Hans Bender died on 7 May 1991 in Freiburg. His chair was not reappointed – but the IGPP, which he had founded in 1950, lives on.
"Parapsychology is not an attempt to prove the miraculous. It is an attempt to investigate unusual experiences seriously – with the methodology of psychology, with the patience of detective work, without any worldview-driven prejudgement."
— Paraphrase of a basic attitude of Hans Bender's from his lectures and popular books of the 1970s
The IGPP today
The Institute for Border Areas of Psychology and Mental Hygiene was reorganised step by step after Bender's death – today it is an independent foundation based in Wilhelmstrasse in Freiburg, led among others by Eberhard Bauer and Wolfgang Fach. It is one of the few continuously working parapsychological research institutions in Europe (comparable with the Rhine Research Center in Durham and the Parisian Institut Métapsychique International (see our Richet portrait)). The IGPP archive with Bender's correspondence, haunting case files and the spontaneous-phenomena collection is one of the most important source holdings of 20th-century German-language history of science in this area.
The IGPP's free telephone and personal counselling service for people with unusual experiences is still active. That is Bender's real institutional legacy: not only the research but also the professional care for those affected.
What remains
- Institutional anchoring. Bender is the only person ever to have held a regular university chair for parapsychology in Germany. This fact is often overlooked in the popular discourse.
- Methodological class separation. Telepathy, haunting, clairvoyance, precognition – each phenomenon with its own methodological grid. The same position we have observed in Thomson, Rayleigh and Richet.
- A bridge between generations. In his own person Bender linked the Jung/Pauli world with the Rhine world. This bridge was nowhere else in the German-speaking world so densely tied.
- A lasting institute. The IGPP has existed for 75 years without interruption. The free counselling service continues. This continuity is rare in the field of psi research.
Bender belongs in the historical line we are tracing on this site: Kepler, Crookes, the Curies, Lodge, Rayleigh, J. J. Thomson, Richet, Jung, Pauli, Einstein, Rhine, PEAR, Josephson, Dürr, Wigner. Among them he is the one who, for the German-speaking world, built the institutional scaffolding within which the subject became academically discussable at all.
Sources
- Hans Bender: Verborgene Wirklichkeit. Parapsychologie und Grenzgebiete der Psychologie. Olten/Freiburg 1976 (several editions).

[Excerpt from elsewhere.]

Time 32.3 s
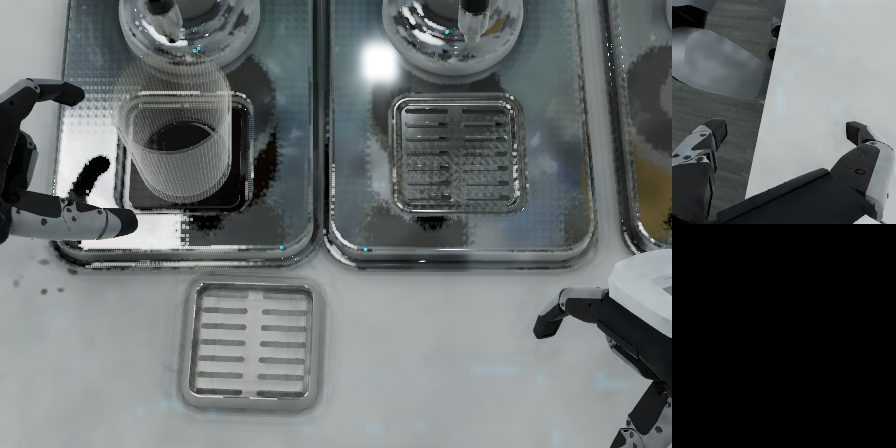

- Hans Bender: Unser sechster Sinn. Parapsychologie heute. Stuttgart 1971.
- Hans Bender: Telepathie, Hellsehen, Psychokinese. Aufsätze zur Parapsychologie. Piper, Munich 1980.

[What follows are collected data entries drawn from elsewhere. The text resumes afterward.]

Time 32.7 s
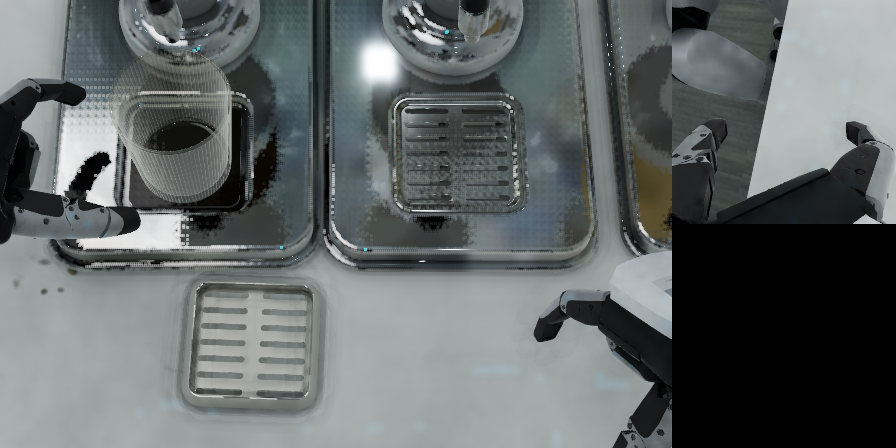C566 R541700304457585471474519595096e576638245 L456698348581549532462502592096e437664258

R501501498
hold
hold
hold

- Hans Bender: Zur Entwicklung der Parapsychologie 1944–1964. Bouvier, Bonn 1972.
- Friedbert Karger & Gerhard Zicha: Physikalische Untersuchungen des Spuk-Falls Rosenheim. Zeitschrift für Parapsychologie und Grenzgebiete der Psychologie, Vol. 11 (1968).
- Eberhard Bauer & Walter von Lucadou (eds.): Spektrum der Parapsychologie. Festschrift für Hans Bender. Aurum, Freiburg 1983.
- Eberhard Bauer: Hans Bender (1907–1991). Leben und Werk. Several papers in the Zeitschrift für Parapsychologie und Grenzgebiete der Psychologie and on igpp.de.
- Institute for Border Areas of Psychology and Mental Hygiene (IGPP), Freiburg – institute history, archives and counselling service online (igpp.de).